I couldn't relate to any of the characters and even found myself disliking Suzette at times. This was a great concept that could have been executed much better. Reading about a disturbed young child is tricky because it's hard to label them as bad. I wanted more to be explained about how psychopathy develops in children and that was glossed over. I did manage to finish the book, and enjoyed the concept. It wasn't all bad but just not for me.
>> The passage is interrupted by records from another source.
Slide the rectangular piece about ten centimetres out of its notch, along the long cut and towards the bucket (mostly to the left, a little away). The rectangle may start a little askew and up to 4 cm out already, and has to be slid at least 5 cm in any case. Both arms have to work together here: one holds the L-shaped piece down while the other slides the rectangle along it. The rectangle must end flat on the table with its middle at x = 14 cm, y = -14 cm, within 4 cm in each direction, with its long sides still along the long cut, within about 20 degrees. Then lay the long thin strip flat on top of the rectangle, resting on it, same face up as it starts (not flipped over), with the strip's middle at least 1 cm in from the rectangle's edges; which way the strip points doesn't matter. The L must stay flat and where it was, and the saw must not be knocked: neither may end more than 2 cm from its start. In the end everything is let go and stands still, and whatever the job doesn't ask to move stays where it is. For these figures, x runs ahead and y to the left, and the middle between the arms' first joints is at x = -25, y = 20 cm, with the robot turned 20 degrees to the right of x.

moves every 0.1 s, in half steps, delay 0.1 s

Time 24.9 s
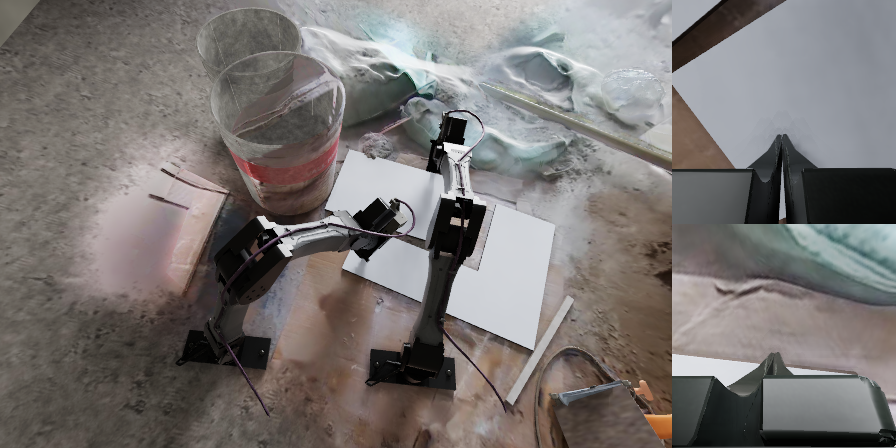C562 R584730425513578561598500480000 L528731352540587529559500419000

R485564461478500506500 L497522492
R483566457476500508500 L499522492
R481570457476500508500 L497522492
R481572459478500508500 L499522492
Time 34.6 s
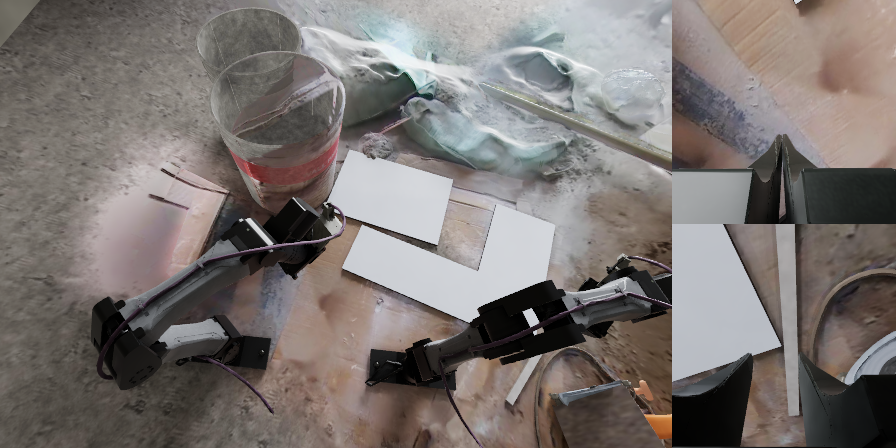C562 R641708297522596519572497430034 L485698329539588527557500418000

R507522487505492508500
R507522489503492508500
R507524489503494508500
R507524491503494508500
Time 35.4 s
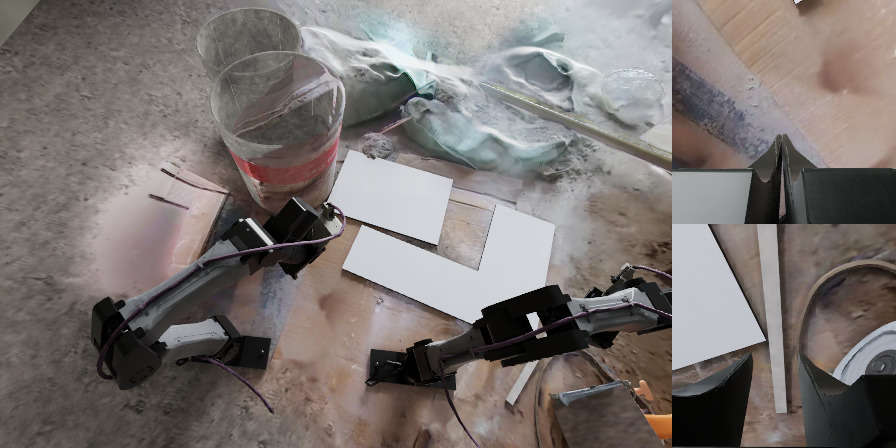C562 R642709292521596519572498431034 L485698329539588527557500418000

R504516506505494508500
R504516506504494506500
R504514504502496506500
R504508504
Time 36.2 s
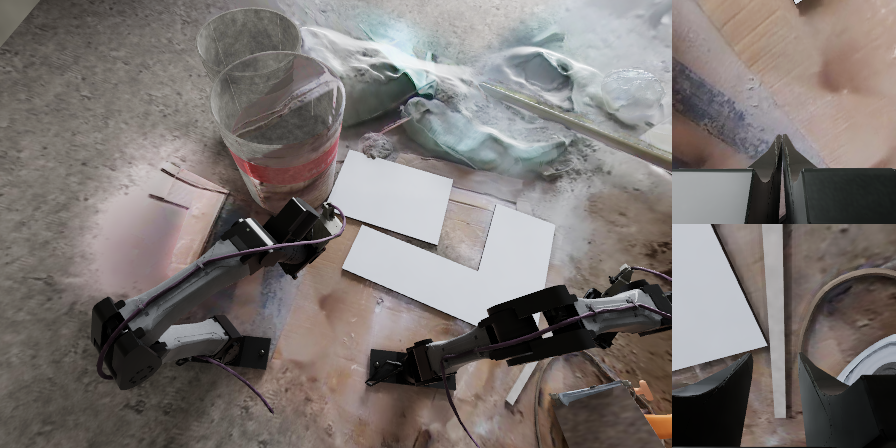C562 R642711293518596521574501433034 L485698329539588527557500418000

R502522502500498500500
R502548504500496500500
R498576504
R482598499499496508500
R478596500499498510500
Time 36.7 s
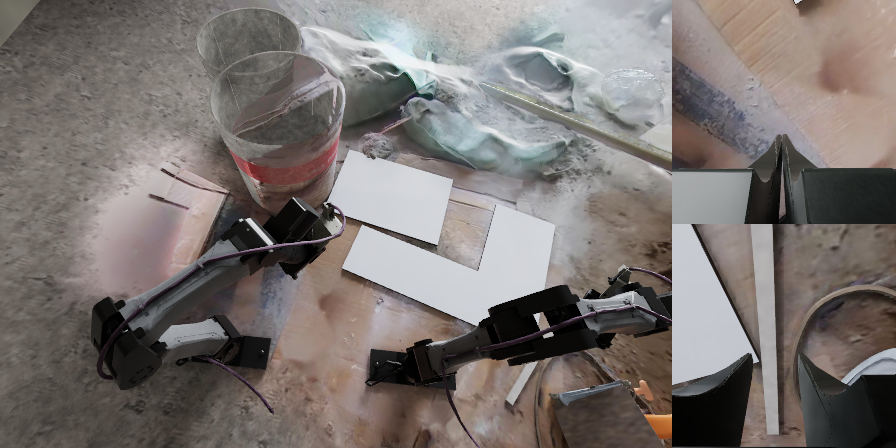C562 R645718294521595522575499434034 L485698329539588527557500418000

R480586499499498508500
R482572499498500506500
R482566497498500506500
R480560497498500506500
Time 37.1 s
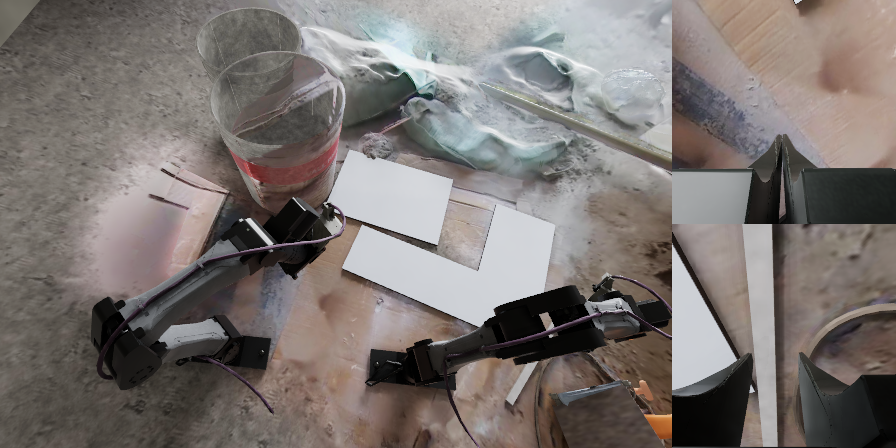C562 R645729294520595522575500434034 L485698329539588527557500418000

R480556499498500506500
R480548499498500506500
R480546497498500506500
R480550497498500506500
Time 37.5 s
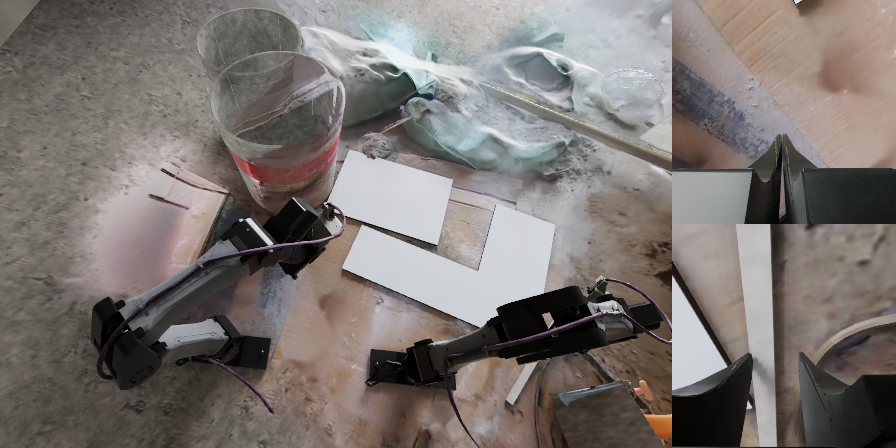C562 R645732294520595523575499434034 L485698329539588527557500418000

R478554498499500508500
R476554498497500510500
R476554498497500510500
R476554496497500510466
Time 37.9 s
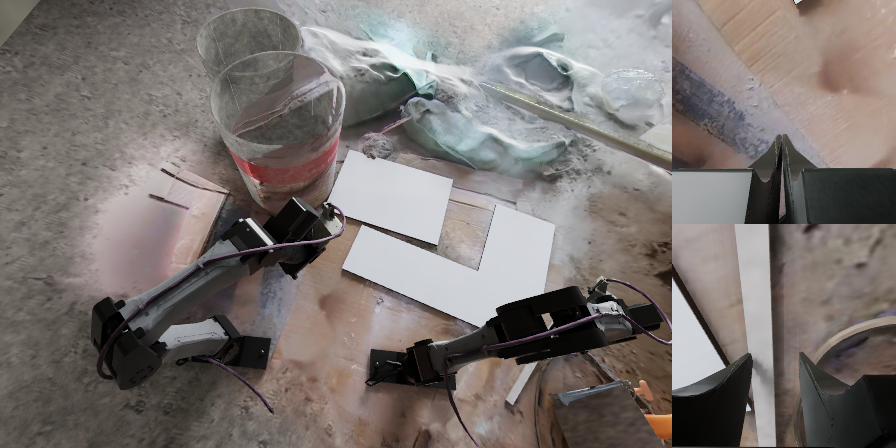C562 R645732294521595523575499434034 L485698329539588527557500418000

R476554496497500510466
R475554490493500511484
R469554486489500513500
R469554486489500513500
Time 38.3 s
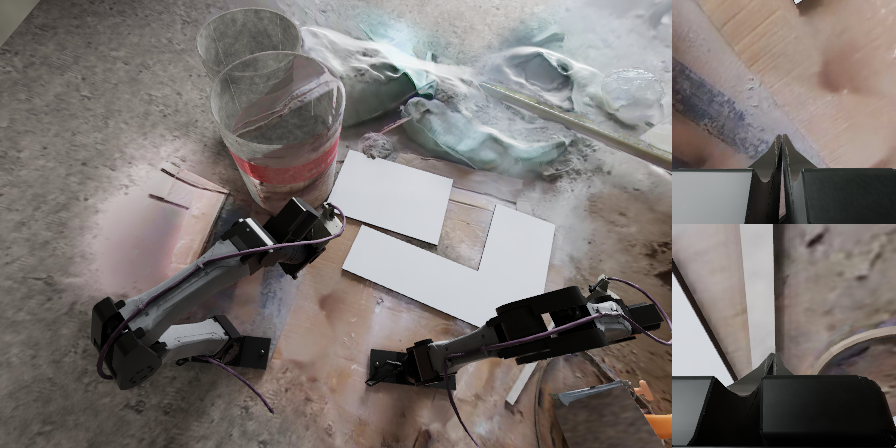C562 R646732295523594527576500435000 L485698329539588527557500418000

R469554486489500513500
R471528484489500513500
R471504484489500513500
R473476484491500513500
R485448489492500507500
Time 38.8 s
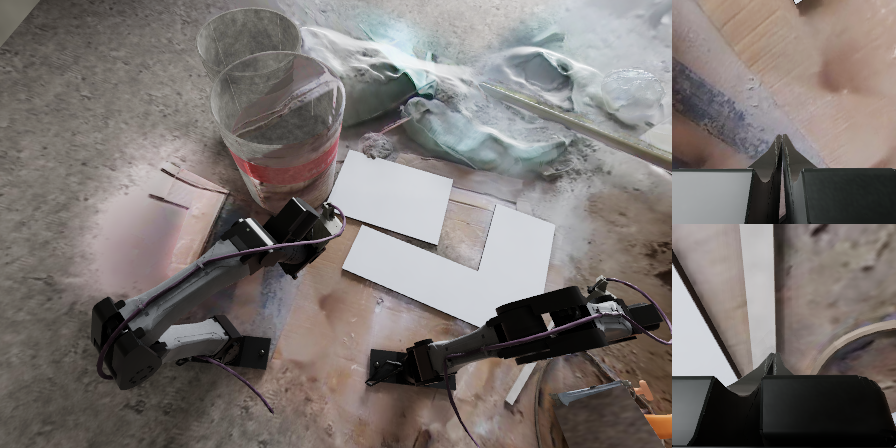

Recommended for readers who
- enjoy domestic thrillers
- can stomach gross descriptions
- are intrigued by a troubled child's point of view

ABOUT THE AUTHOR 

Zoja Stage, InToriLex
Before turning to novels, Zoje Stage had a deep and eclectic background in film and theatre. Highlights include being a 2012 Emerging Storytellers Fellow from the Independent Filmmaker Project (IFP.org), and a 2008 Fellow in Screenwriting from the New York Foundation for the Arts (NYFA.org). In 2009 she won the Screenplay Live! Screenwriting Competition, which afforded her the opportunity to direct a staged reading of her winning script, THE MACHINE WHO LOVED, for the High Falls Film Festival (Rochester, NY). Zoje has written-directed-produced numerous zero-budget films, including the documentary short BEST OF LUCK ("an amusing take on the travails of aspiring writers" - The New York Times). Her films have screened at venues such as Anthology Film Archives and Two Boots Pioneer Theater (both in NYC), Film Kitchen (Pittsburgh, PA), and Emerging Filmmakers (Rochester, NY). As a playwright, Zoje is most proud of her play MONSTER, which was produced in Pittsburgh by the Upstairs Theatre ("Ms. Stage now makes her own contribution to holocaust literature with a demanding and intensely felt play... a must-see for those wanting another view of why and how the holocaust happened." - The Pittsburgh Post-Gazette). After living in Rochester, NY for many years, she is back in her hometown of Pittsburgh, PA.